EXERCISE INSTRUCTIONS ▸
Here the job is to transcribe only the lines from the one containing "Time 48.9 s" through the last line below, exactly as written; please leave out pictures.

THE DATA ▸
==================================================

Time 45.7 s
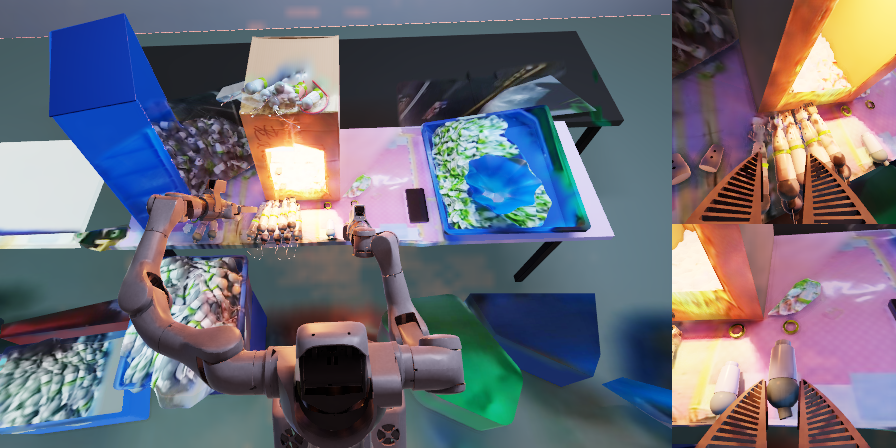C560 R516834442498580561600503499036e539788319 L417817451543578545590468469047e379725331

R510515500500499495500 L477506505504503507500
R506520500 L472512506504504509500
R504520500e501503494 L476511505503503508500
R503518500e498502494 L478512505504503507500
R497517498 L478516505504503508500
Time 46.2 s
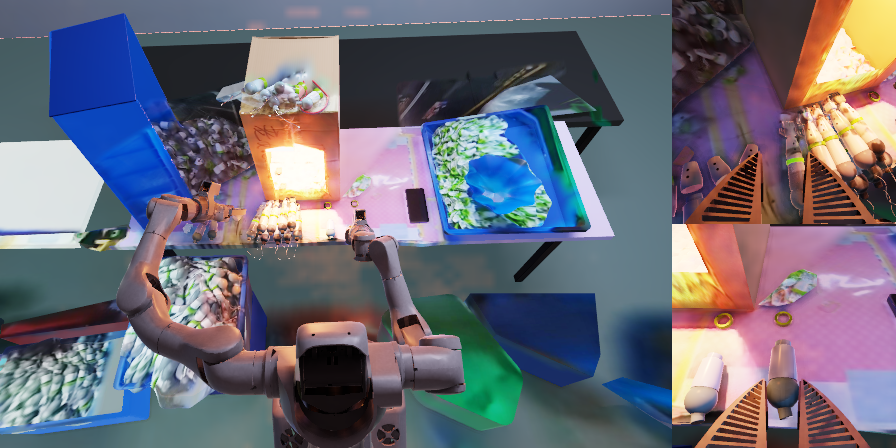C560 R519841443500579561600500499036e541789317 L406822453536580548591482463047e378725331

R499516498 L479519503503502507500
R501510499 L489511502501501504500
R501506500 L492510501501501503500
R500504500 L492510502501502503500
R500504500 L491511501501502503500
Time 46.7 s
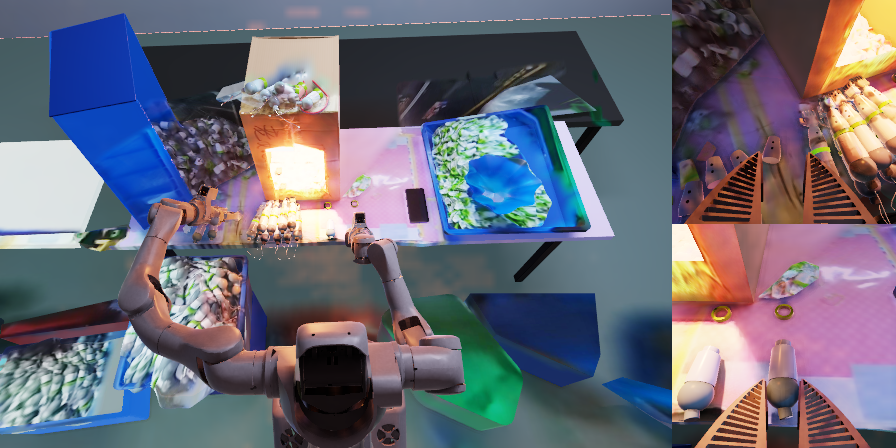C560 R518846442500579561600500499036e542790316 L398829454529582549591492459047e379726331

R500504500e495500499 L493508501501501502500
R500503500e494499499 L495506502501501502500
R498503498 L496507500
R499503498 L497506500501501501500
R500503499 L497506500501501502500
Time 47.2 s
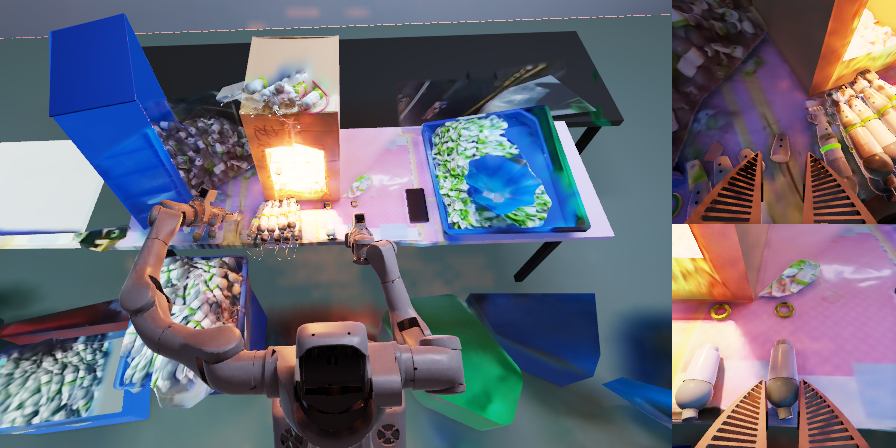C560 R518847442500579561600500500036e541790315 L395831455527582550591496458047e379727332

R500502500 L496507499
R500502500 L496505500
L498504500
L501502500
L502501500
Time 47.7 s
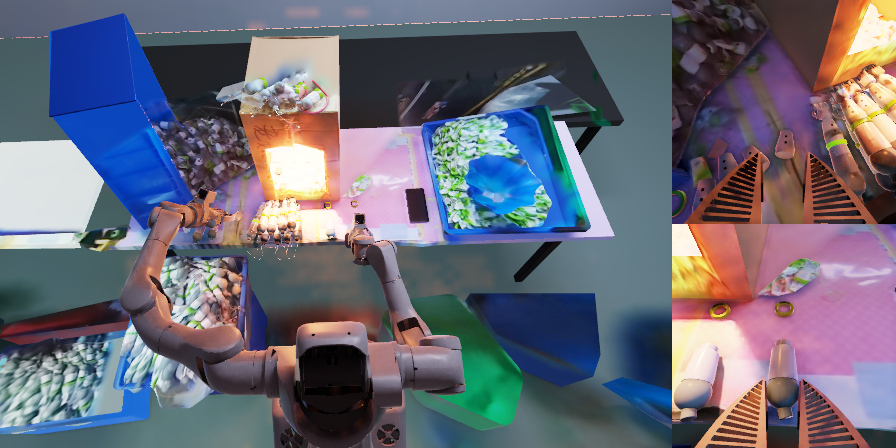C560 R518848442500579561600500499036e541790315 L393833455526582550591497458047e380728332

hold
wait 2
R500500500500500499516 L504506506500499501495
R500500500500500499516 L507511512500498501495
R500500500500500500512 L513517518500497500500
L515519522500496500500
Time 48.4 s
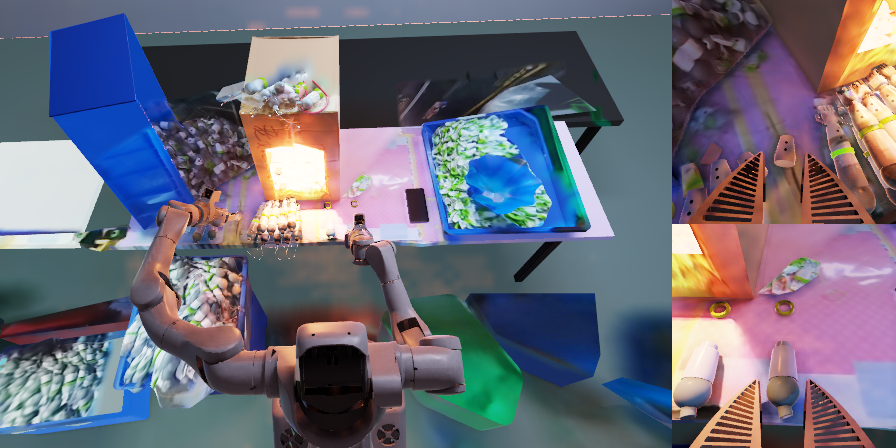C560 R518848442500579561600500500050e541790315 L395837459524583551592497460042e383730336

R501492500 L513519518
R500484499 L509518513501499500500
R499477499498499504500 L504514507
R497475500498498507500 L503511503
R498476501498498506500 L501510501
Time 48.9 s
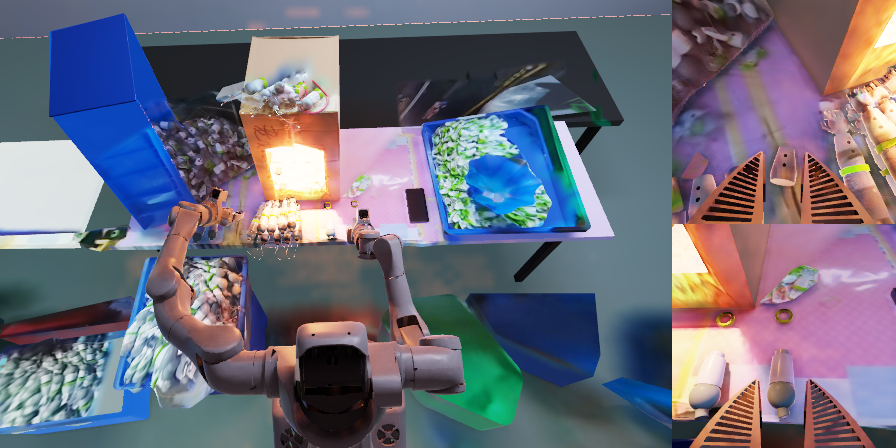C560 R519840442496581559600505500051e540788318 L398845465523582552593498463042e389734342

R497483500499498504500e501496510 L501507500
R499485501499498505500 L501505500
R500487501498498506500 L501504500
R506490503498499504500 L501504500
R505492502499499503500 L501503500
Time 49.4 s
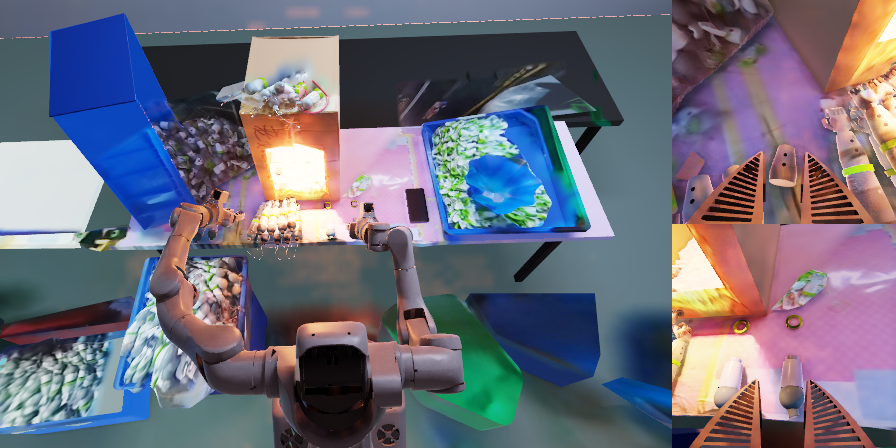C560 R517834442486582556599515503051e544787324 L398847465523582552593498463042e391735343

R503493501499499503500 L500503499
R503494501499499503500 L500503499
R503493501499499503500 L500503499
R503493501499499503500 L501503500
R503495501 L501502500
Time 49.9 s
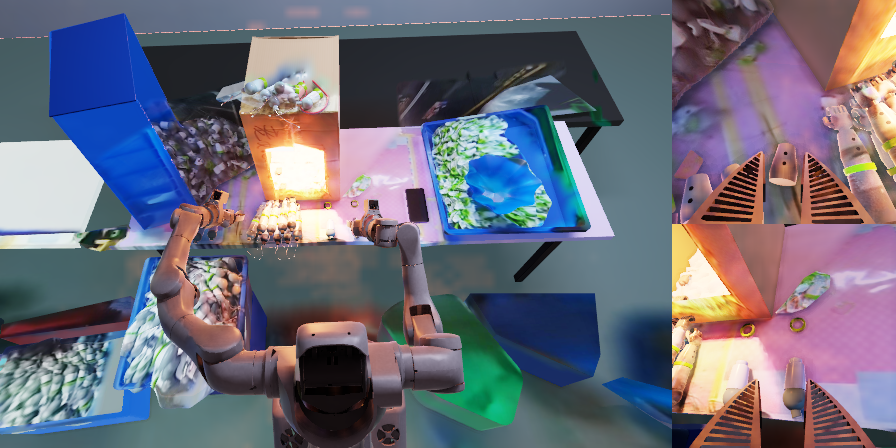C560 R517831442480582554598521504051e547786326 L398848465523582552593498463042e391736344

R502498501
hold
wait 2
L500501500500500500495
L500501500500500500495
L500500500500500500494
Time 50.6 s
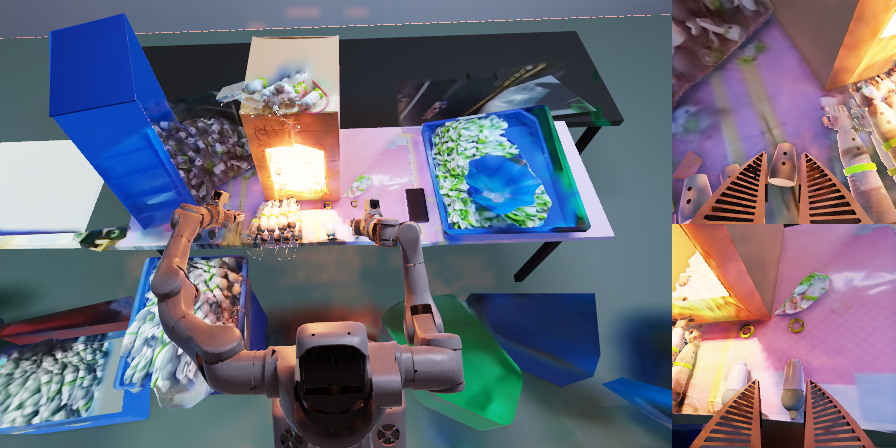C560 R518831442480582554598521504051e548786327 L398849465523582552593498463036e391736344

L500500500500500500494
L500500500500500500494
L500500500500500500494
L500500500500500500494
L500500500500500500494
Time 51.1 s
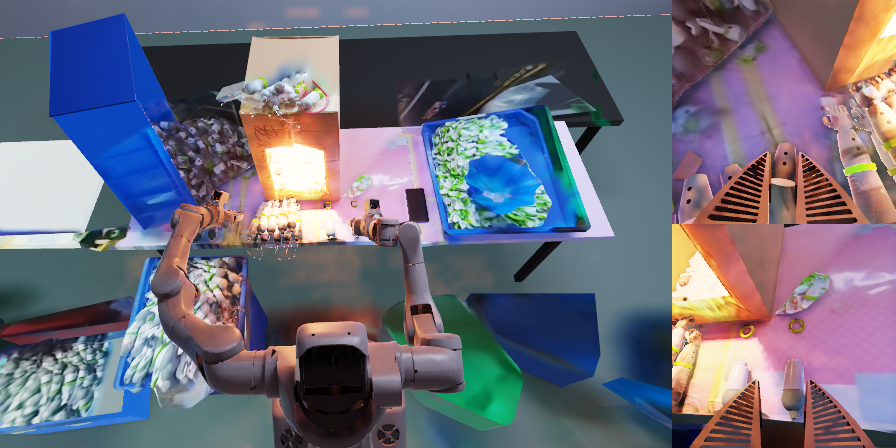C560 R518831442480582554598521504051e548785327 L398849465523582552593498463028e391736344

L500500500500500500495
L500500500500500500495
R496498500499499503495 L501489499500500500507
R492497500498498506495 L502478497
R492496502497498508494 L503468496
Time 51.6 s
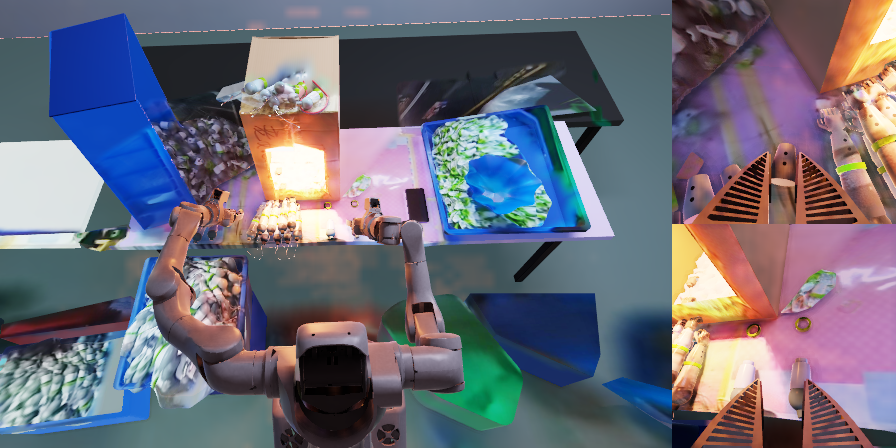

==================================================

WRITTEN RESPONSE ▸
Time 48.9 s
C560 R519840442496581559600505500051e540788318 L398845465523582552593498463042e389734342

R497483500499498504500e501496510 L501507500
R499485501499498505500 L501505500
R500487501498498506500 L501504500
R506490503498499504500 L501504500
R505492502499499503500 L501503500
Time 49.4 s
C560 R517834442486582556599515503051e544787324 L398847465523582552593498463042e391735343

R503493501499499503500 L500503499
R503494501499499503500 L500503499
R503493501499499503500 L500503499
R503493501499499503500 L501503500
R503495501 L501502500
Time 49.9 s
C560 R517831442480582554598521504051e547786326 L398848465523582552593498463042e391736344

R502498501
hold
wait 2
L500501500500500500495
L500501500500500500495
L500500500500500500494
Time 50.6 s
C560 R518831442480582554598521504051e548786327 L398849465523582552593498463036e391736344

L500500500500500500494
L500500500500500500494
L500500500500500500494
L500500500500500500494
L500500500500500500494
Time 51.1 s
C560 R518831442480582554598521504051e548785327 L398849465523582552593498463028e391736344

L500500500500500500495
L500500500500500500495
R496498500499499503495 L501489499500500500507
R492497500498498506495 L502478497
R492496502497498508494 L503468496
Time 51.6 s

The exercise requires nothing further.